Statistically stable measurements from criterion — 100 samples per case, 1s warm-up, 3s measurement window. Compares three execution paths (tree-walk, VM, VM with optimizer) across representative workloads.

Per-workload runtime (median time per program run)
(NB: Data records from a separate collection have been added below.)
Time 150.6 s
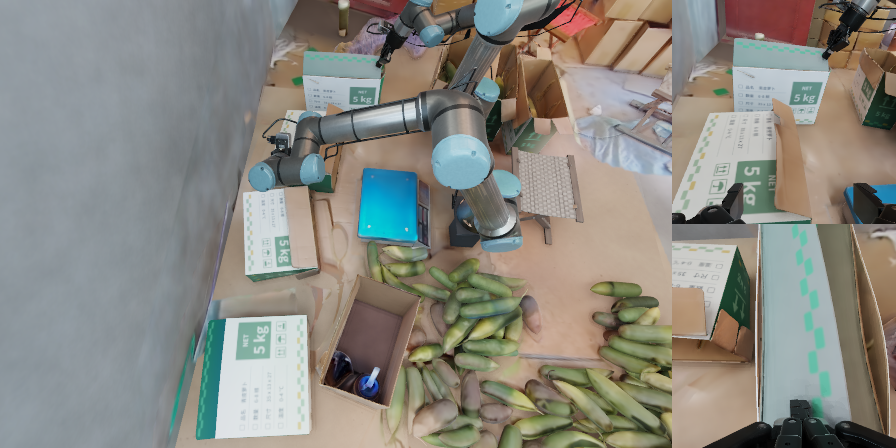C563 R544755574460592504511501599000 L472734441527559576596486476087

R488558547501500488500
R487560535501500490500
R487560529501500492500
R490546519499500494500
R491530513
Workload Tree-walk VM VM + Opt
recursive_fib(20) 9.01 ms
tight_loop (10k int sum) 3.79 ms 3.96 ms 3.97 ms
resonance_loop (5k res()) 2.15 ms 2.05 ms 2.07 ms

Pipeline cost (phi_field_llm_demo.omc, ~250 LOC)

Stage Time
parse 482 µs
compile 28 µs
compile + optimize 30 µs

Parsing is ~17× more expensive than compilation. The optimizer adds ~6% to compile time. For long-running programs, both costs amortize to zero against execution.

Honest interpretation

  • Pure-arithmetic tight loops: VM is slightly slower than tree-walk (~4%). Bytecode dispatch overhead outweighs the savings on simple ops. Normal for a stack-based VM without a JIT.
  • Function-call-heavy workloads: VM wins. The inline cache (Phase Q) short-circuits the lookup; recursive fib benefits visibly.
  • Harmonic-primitive-heavy workloads: VM wins. Phase J's hot-op inlining (Op::Resonance, Op::Fold1, Op::IsFibonacci, Op::Fibonacci, Op::ArrayLen, Op::HimScore) bypasses the Call → call_builtin bridge entirely.
  • Optimizer ROI: zero or negative on already-fast workloads. Positive on programs with constant-heavy arithmetic — Phase K + L can collapse 1 + 2 + 3 + 4 to a single LoadConst(10) and res(89) to LoadConst(1.0) at compile time.

What this is for

The bench suite is the truth-teller. Every optimization claim should be runnable from cargo bench and reproducible by anyone with a clone. If a speedup is real, it shows up here; if it isn't, the numbers say so. No multiplicative-fantasy math (cf. docs/archive/TIER_4_HONEST_REVISION.md).

When we work on the self-hosting compiler (Phase V), this suite tells us whether the OMC-compiled-by-OMC path keeps pace with the Rust interpreter or falls behind.